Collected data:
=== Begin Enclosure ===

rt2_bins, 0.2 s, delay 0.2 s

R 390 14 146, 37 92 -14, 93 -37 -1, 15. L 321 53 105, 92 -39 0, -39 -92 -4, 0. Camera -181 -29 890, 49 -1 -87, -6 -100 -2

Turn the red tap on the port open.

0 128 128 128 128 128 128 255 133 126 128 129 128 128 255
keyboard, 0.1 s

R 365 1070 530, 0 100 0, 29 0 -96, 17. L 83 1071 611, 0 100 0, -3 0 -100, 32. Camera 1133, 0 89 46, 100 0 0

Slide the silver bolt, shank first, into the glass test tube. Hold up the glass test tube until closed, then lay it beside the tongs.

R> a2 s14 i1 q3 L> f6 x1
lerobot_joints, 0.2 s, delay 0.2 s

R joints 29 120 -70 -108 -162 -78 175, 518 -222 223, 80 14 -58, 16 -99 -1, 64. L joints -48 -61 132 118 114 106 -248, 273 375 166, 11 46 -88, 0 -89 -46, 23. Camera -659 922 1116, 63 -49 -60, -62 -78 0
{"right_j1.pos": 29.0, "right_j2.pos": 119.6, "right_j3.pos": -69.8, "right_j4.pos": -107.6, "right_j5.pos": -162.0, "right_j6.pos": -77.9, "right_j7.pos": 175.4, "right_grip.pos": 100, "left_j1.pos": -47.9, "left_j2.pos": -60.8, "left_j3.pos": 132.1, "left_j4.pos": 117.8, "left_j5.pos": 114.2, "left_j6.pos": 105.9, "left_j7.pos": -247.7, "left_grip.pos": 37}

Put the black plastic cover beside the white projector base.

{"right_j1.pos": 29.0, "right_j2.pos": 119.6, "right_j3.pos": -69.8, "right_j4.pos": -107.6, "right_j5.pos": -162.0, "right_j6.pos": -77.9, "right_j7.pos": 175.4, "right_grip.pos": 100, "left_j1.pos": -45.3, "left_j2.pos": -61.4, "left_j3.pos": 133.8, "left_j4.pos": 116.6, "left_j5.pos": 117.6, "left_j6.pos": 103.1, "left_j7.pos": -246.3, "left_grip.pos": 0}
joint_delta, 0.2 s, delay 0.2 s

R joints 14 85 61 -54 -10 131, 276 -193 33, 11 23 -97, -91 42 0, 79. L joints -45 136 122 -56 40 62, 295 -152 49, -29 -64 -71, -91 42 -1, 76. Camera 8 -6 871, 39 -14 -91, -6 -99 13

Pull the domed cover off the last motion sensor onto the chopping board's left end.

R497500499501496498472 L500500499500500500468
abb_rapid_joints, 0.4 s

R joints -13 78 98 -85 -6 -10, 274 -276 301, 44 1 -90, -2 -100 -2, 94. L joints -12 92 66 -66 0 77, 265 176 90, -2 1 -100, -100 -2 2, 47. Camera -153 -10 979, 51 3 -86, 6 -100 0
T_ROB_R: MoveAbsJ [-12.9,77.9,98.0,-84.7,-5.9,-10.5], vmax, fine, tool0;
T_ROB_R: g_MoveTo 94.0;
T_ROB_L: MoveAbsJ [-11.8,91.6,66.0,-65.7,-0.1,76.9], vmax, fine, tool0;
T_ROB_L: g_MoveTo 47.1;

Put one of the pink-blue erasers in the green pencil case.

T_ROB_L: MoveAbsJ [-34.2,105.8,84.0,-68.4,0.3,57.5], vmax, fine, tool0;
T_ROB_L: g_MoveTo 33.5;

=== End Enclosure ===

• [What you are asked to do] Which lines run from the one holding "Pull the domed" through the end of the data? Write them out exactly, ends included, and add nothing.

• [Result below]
Pull the domed cover off the last motion sensor onto the chopping board's left end.

R497500499501496498472 L500500499500500500468
abb_rapid_joints, 0.4 s

R joints -13 78 98 -85 -6 -10, 274 -276 301, 44 1 -90, -2 -100 -2, 94. L joints -12 92 66 -66 0 77, 265 176 90, -2 1 -100, -100 -2 2, 47. Camera -153 -10 979, 51 3 -86, 6 -100 0
T_ROB_R: MoveAbsJ [-12.9,77.9,98.0,-84.7,-5.9,-10.5], vmax, fine, tool0;
T_ROB_R: g_MoveTo 94.0;
T_ROB_L: MoveAbsJ [-11.8,91.6,66.0,-65.7,-0.1,76.9], vmax, fine, tool0;
T_ROB_L: g_MoveTo 47.1;

Put one of the pink-blue erasers in the green pencil case.

T_ROB_L: MoveAbsJ [-34.2,105.8,84.0,-68.4,0.3,57.5], vmax, fine, tool0;
T_ROB_L: g_MoveTo 33.5;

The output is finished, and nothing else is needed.